American film and television composer

Richard "Wolfie" Wolf is an American Emmy Award-winning film and television composer, multi-platinum-selling music producer, songwriter, remixer, and author.

Wolf began his career as a singer/songwriter before becoming a staff writer for Warner/Chappell Music. He later worked in film music and record production prior to focusing on television and film composition. Since 2015, he has been a faculty member at the University of Southern California Thornton School of Music.

==Early life and career==
Wolf was born in Manhattan, New York. While still a college freshman, he signed his first recording agreement with Quinn Ivy Studios in Muscle Shoals, Alabama, where he worked with the studio guitarist and co-writer Wayne Perkins. He subsequently became a staff songwriter at Warner/Chappell Music, where his compositions were recorded by artists including Steve Cropper, Angela Bofill, Johnny Gill, and Toni Basil.

==Record production==
In 1989, Wolf formed the production team Wolf & Epic with Bret "Epic" Mazur. The duo has been described as one of the notable production teams emerging from the early 1990s Los Angeles hip hop and R&B crossover scene. Their early work included Laquan's Notes of a Native Son, which incorporated live instrumentation with hip hop production techniques.

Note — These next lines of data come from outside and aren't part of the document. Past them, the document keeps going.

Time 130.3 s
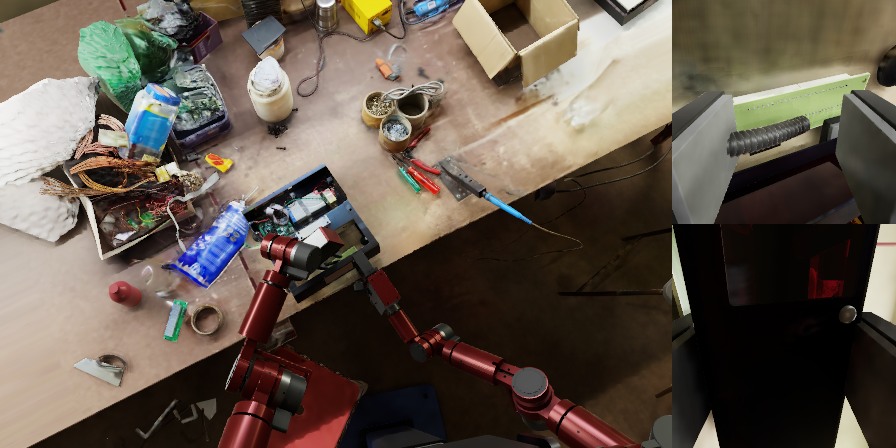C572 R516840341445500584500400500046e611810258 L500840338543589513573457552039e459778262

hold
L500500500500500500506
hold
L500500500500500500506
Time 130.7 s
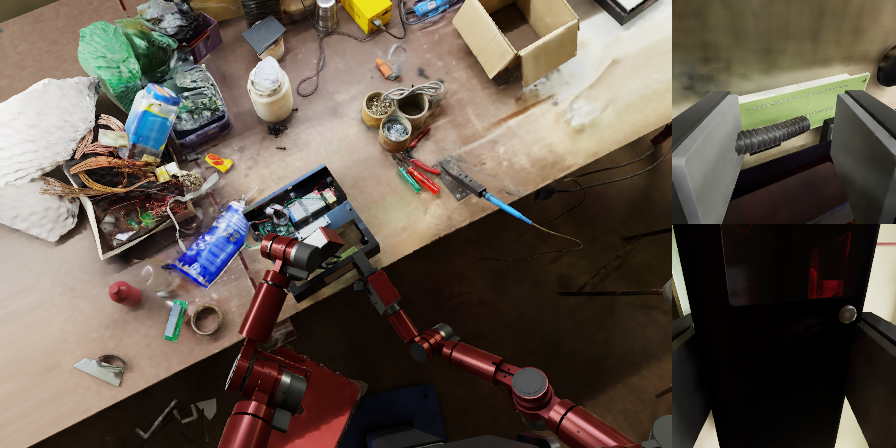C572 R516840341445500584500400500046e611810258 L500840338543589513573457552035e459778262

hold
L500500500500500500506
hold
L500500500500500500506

Wolf & Epic contributed to Bell Biv DeVoe's certified multi-platinum Poison (1990) and its remix counterpart WBBD-Bootcity!, which was certified gold. The album has been described in retrospective critical coverage as helping to blur the boundaries between hip hop and R&B.

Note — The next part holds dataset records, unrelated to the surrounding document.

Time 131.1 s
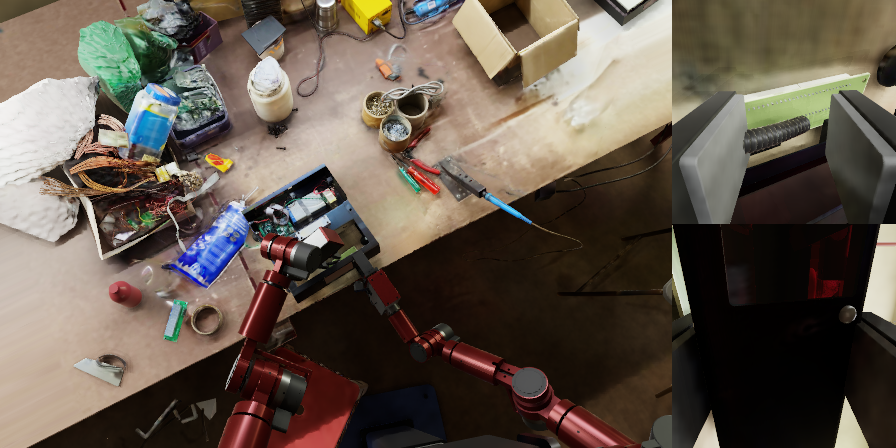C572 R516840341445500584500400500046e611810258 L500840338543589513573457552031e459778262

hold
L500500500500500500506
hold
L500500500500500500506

Among Wolf's additional production and remix credits are collaborations with MC Lyte, Coolio, New Edition, Freddie Mercury, and Prince.

==Film and television==
Wolf began working in film in the mid-1980s, contributing music to Back to School, The Karate Kid Part II, and Madonna's Who's That Girl. His later film work includes Presumed Innocent, Robocop (2014) and Three Kings.

He composed the score for the Warner Bros. animated series Static Shock (2000–2004), which Mix Magazine described as "hip hop and electronic elements with orchestral scoring". The work received Daytime Emmy nominations in 2003 and 2004 and won in 2004.

Wolf has also composed music for television including work used in NCIS, America's Next Top Model, and Fox Sports beginning in 1999.

==Academics and writing==
Wolf joined the faculty of the University of Southern California Thornton School of Music in 2015. His teaching focuses on music in media and the relationship between musical practice and mindfulness.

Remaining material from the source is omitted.